La sequedad vaginal, conocida técnicamente como atrofia vulvovaginal o Síndrome Genitourinario de la Menopausia (SGM), es uno de los síntomas más comunes y persistentes de la transición a la menopausia. Afecta a cerca del 50% de las mujeres posmenopáusicas, según datos de la Asociación Española para el Estudio de la Menopausia (AEEM), pero muchas no buscan ayuda por vergüenza o por considerarlo una consecuencia inevitable del envejecimiento. La caída de estrógenos adelgaza y fragiliza el tejido vaginal, disminuyendo su lubricación natural y elasticidad, lo que provoca molestias, picor y dolor durante las relaciones sexuales (dispareunia).
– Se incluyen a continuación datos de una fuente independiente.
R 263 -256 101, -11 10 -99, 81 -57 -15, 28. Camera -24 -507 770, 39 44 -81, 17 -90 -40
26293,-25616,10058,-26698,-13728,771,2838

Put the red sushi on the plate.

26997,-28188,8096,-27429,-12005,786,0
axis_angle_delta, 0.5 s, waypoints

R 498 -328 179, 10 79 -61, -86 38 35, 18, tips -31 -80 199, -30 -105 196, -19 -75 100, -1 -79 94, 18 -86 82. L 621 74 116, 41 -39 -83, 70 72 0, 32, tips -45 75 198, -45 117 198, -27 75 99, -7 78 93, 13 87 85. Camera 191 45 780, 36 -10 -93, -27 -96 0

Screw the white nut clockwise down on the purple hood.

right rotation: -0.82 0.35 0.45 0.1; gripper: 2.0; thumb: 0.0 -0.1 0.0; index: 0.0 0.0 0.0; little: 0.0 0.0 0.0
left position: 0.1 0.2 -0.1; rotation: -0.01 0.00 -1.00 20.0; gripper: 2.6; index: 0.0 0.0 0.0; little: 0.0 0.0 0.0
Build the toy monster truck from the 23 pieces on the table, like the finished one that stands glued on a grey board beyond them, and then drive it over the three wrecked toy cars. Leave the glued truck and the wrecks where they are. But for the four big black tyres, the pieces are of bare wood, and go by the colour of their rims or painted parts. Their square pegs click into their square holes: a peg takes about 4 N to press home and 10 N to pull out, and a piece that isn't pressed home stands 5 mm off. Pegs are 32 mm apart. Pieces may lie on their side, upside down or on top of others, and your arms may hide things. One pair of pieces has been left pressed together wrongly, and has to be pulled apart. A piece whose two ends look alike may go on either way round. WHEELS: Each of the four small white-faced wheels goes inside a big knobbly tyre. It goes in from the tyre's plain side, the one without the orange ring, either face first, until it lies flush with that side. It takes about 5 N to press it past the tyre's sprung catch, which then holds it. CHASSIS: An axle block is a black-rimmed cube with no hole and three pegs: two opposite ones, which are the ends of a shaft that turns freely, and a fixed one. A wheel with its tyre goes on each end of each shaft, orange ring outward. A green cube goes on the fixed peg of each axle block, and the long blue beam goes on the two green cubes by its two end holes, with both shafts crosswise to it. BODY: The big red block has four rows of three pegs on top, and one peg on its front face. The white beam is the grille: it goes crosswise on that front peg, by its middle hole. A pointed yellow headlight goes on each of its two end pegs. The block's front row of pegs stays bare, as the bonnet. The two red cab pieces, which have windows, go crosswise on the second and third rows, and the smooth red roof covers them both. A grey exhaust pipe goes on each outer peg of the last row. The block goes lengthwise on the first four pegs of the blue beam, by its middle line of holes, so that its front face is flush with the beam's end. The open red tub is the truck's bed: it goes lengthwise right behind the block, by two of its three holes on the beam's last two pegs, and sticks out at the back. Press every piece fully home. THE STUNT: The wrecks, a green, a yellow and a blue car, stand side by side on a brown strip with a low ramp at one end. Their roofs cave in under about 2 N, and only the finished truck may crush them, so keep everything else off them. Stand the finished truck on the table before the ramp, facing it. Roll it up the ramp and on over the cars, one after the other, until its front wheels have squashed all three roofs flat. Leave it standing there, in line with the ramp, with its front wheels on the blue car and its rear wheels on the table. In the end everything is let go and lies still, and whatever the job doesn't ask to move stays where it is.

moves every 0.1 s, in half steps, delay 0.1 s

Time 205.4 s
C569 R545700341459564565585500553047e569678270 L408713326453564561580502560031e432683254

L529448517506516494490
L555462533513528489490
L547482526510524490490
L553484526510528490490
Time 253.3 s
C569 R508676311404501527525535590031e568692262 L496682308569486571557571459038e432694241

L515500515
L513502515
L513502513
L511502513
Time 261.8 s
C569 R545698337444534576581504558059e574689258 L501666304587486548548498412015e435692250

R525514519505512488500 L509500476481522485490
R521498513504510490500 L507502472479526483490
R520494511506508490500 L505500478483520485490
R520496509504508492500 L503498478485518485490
Afortunadamente, existen soluciones eficaces de primera línea como las cremas hidratantes vs los óvulos para la sequedad vaginal en la menopausia, que no requieren receta y mejoran significativamente la calidad de vida. Comprender sus diferencias es clave para elegir la opción más adecuada para ti.
En esta guía comparamos los formatos sin receta para la sequedad o resequedad vaginal: la crema hidratante, el gel y el óvulo. Es una decisión de textura, aplicación y frecuencia, no de composición hormonal: si lo que buscas es la diferencia entre cremas vaginales con estrógenos y opciones sin hormonas, esa comparación está en su propia guía. Y si aún no tienes claro si la molestia es interna, externa o ambas, empieza por cómo diferenciar la sequedad vulvar de la vaginal o por la guía general de sequedad vaginal en la menopausia.
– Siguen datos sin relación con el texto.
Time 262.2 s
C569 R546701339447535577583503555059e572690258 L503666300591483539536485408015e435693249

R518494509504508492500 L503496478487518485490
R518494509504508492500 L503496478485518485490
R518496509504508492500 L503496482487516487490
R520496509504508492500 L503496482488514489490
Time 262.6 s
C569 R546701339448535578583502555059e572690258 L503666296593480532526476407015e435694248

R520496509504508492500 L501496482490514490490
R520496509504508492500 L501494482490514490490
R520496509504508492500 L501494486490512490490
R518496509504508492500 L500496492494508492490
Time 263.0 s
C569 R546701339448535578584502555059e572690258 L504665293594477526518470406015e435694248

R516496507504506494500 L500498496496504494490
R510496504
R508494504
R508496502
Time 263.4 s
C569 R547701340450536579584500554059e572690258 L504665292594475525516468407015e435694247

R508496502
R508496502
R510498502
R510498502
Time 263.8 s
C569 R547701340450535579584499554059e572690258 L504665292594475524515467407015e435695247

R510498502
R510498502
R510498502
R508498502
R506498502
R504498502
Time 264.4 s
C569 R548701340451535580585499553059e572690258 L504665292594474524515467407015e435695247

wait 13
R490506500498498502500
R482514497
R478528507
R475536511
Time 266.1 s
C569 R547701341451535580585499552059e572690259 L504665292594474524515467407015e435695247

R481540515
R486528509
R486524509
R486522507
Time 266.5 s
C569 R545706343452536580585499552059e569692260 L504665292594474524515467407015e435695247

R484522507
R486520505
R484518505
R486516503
Las cremas hidratantes vaginales son productos diseñados para restaurar la humedad del tejido vaginal de forma duradera. A diferencia de los lubricantes, que se usan puntualmente durante la actividad sexual para reducir la fricción, los hidratantes se aplican de manera regular, varias veces por semana, para mantener un nivel de hidratación constante y mejorar la salud del tejido.
Estos productos funcionan adhiriéndose al epitelio vaginal y liberando agua para rehidratar las células. Suelen contener polímeros bioadhesivos, como el policarbofilo, y agentes humectantes, como el ácido hialurónico. Según la evidencia recopilada por Cochrane, estos componentes imitan las secreciones vaginales naturales, ayudando a mantener el pH ácido fisiológico (entre 3.8 y 4.5), lo que a su vez protege contra infecciones.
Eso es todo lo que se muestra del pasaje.